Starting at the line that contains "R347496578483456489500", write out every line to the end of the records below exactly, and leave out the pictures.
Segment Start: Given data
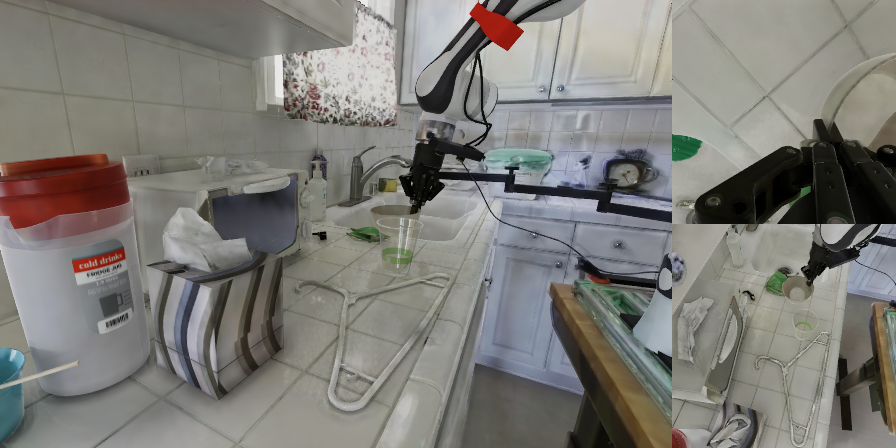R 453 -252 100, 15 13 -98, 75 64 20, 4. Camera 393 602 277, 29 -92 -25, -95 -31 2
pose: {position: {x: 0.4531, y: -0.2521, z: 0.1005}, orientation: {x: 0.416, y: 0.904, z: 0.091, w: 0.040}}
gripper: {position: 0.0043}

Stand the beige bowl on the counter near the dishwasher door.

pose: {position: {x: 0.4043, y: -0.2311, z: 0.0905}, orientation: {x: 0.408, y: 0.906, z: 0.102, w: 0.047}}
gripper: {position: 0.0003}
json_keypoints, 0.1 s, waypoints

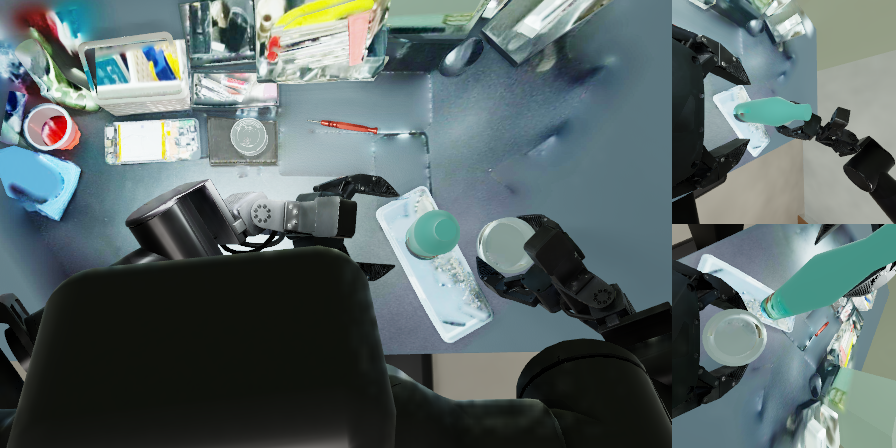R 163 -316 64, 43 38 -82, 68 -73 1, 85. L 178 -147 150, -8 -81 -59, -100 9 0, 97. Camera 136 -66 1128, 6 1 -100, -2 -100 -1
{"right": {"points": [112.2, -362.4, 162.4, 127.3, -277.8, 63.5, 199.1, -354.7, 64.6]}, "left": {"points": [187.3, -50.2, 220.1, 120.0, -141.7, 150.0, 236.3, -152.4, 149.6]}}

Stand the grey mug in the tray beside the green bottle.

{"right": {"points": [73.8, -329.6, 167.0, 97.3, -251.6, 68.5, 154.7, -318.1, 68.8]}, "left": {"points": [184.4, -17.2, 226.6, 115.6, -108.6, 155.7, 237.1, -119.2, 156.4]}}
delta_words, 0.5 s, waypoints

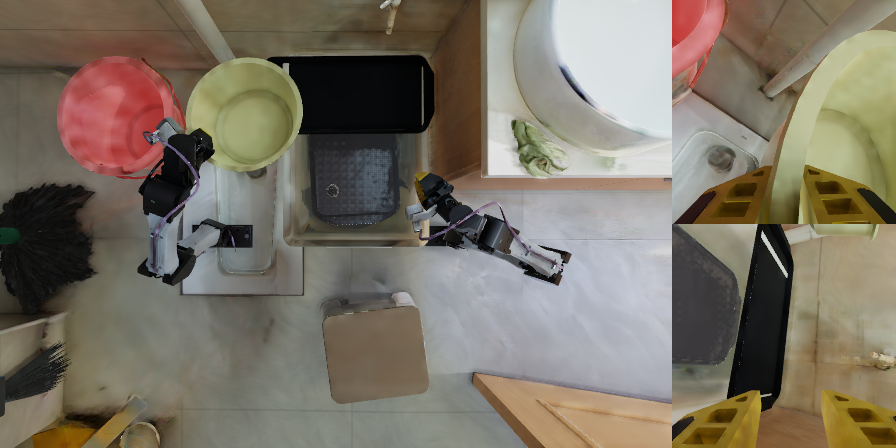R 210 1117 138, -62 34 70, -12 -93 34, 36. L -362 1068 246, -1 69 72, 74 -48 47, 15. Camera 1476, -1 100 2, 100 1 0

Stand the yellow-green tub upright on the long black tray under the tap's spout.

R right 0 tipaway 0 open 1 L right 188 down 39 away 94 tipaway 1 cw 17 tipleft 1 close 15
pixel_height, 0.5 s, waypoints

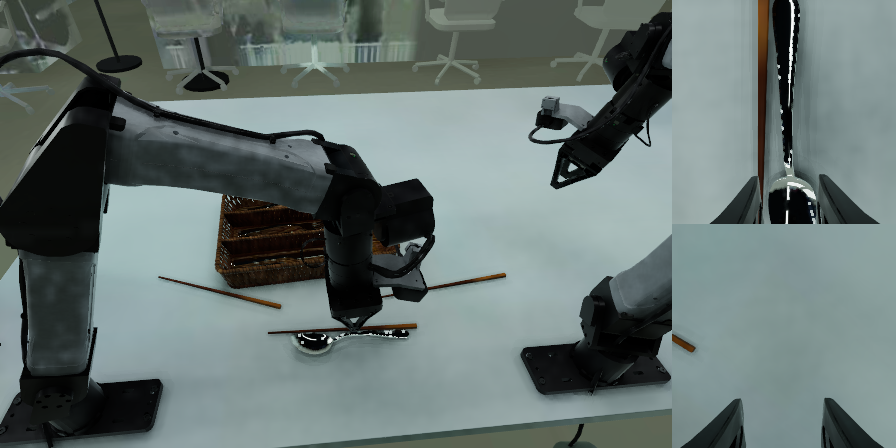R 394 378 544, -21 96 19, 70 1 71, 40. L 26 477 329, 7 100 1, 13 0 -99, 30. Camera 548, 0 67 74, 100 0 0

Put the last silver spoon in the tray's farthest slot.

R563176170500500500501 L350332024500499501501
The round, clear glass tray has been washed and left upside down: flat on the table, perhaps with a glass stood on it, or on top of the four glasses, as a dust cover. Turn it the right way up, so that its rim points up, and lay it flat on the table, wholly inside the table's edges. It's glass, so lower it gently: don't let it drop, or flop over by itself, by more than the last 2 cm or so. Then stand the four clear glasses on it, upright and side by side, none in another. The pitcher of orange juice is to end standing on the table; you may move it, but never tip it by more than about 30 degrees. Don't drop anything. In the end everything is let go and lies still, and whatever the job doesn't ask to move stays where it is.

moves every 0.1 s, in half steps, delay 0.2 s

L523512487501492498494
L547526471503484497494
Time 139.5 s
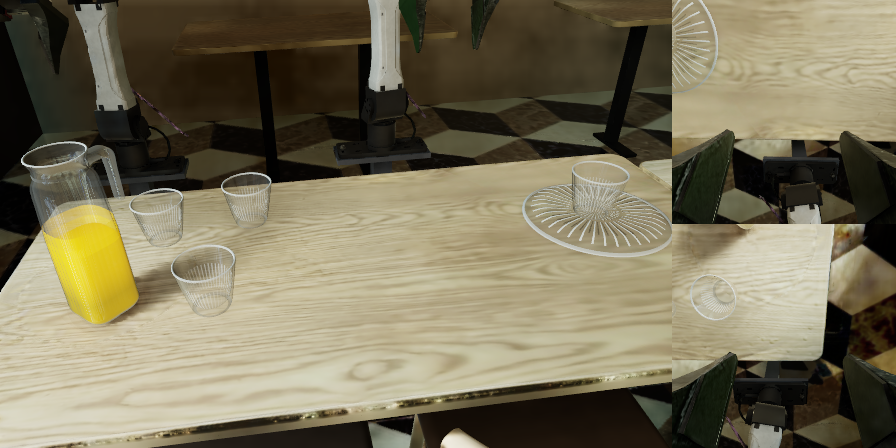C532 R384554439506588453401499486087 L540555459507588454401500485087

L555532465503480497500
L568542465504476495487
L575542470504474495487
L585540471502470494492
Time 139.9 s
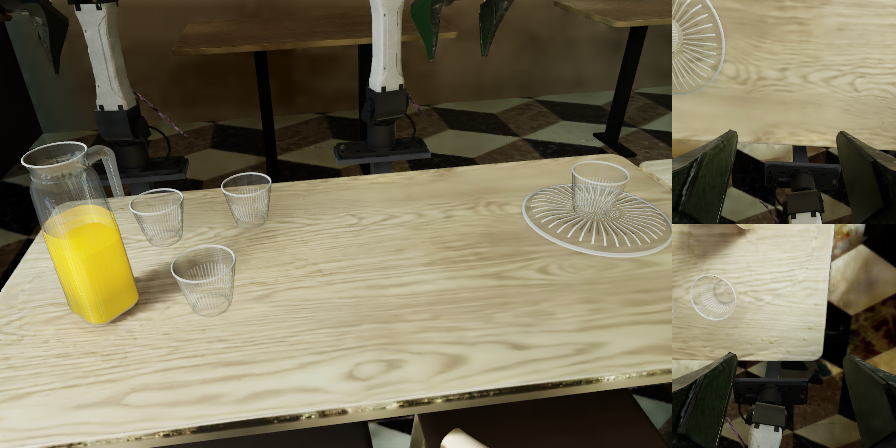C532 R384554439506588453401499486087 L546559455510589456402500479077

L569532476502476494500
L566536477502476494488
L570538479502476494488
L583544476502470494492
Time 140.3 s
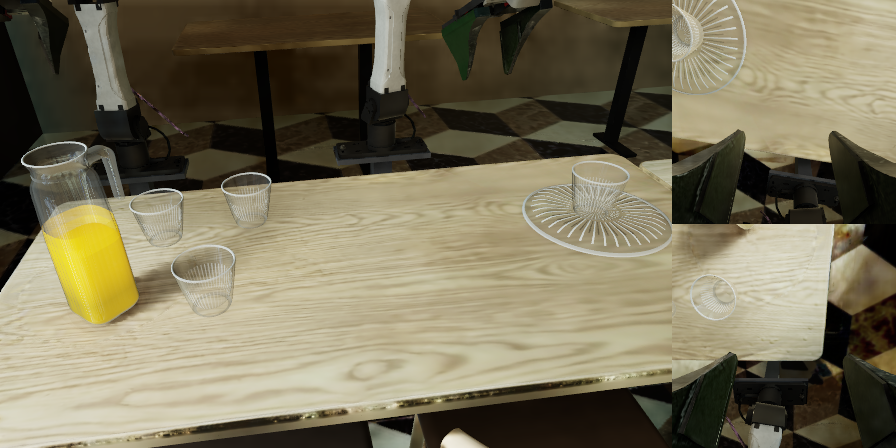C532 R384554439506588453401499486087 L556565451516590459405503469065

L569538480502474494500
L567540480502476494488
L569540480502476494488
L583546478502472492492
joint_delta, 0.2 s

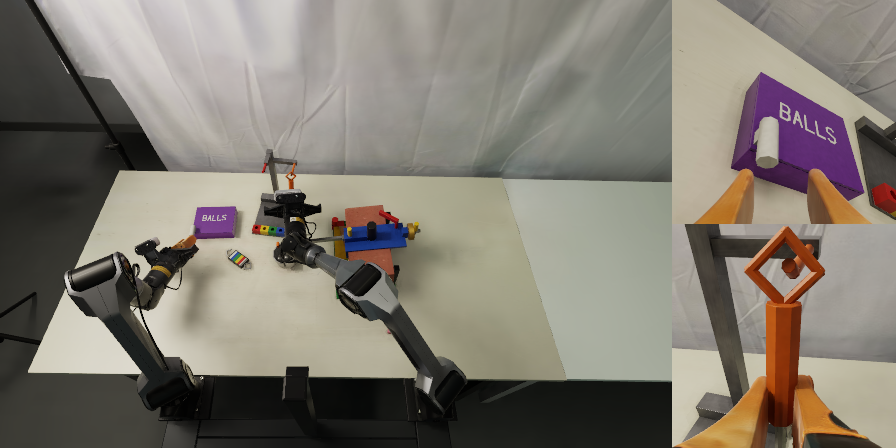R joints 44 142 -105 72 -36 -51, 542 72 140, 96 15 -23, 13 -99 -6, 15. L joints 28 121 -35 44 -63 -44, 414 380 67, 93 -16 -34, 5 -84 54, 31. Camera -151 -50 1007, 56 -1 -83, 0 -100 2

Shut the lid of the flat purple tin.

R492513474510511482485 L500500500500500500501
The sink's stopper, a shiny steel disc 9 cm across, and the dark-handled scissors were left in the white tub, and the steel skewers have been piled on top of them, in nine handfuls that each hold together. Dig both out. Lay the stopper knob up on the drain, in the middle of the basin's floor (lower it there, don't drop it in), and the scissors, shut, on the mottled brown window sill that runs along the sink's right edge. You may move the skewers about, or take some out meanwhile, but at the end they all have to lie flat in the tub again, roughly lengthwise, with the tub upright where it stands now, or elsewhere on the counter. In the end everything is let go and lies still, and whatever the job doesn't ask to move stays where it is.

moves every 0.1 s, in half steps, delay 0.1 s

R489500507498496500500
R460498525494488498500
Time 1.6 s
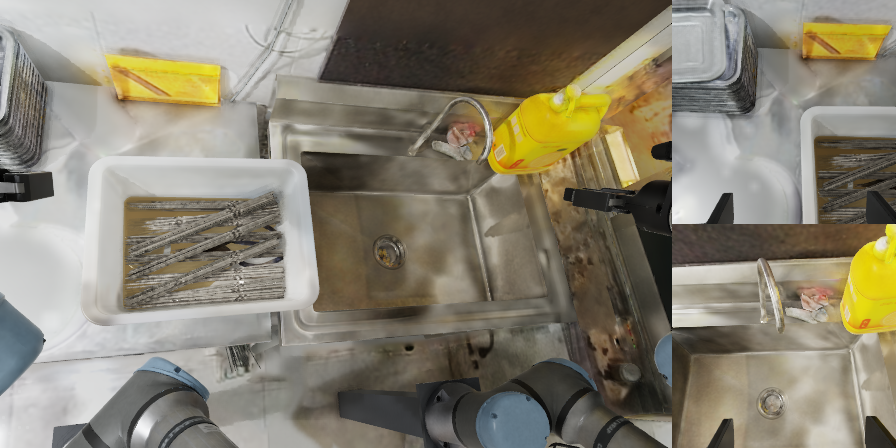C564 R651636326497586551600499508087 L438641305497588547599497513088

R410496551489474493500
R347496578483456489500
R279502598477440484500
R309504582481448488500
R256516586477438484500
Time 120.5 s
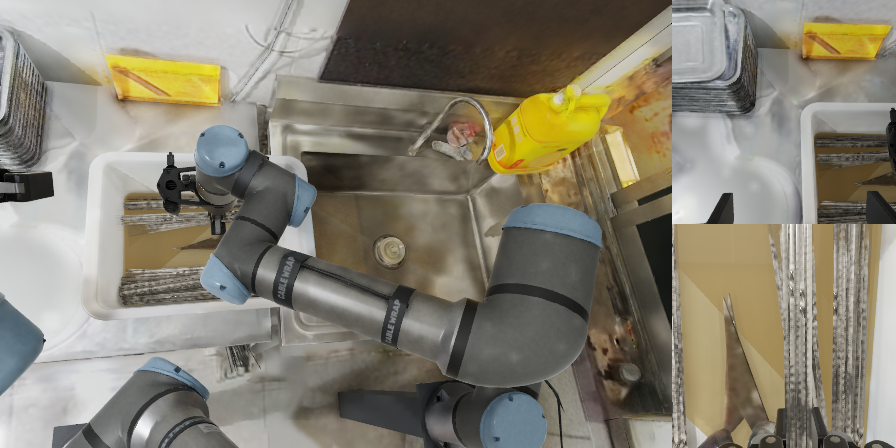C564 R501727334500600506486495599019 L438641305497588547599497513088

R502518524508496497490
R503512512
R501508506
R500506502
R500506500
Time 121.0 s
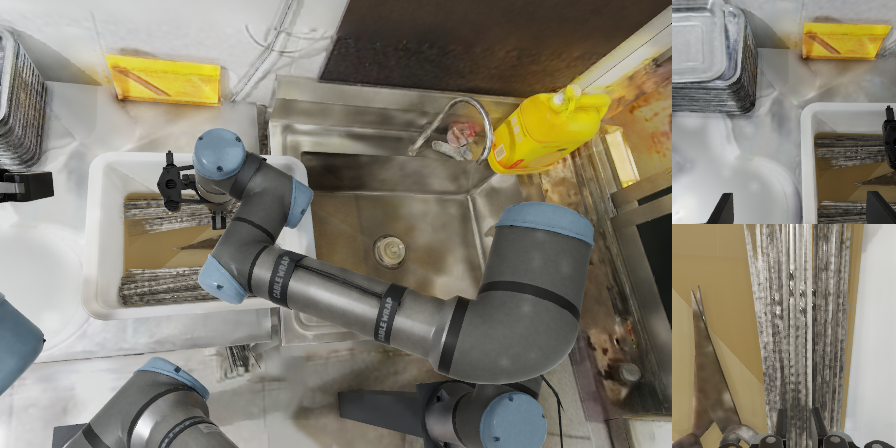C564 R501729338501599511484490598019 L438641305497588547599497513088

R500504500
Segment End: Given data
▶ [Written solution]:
R347496578483456489500
R279502598477440484500
R309504582481448488500
R256516586477438484500
Time 120.5 s
C564 R501727334500600506486495599019 L438641305497588547599497513088

R502518524508496497490
R503512512
R501508506
R500506502
R500506500
Time 121.0 s
C564 R501729338501599511484490598019 L438641305497588547599497513088

R500504500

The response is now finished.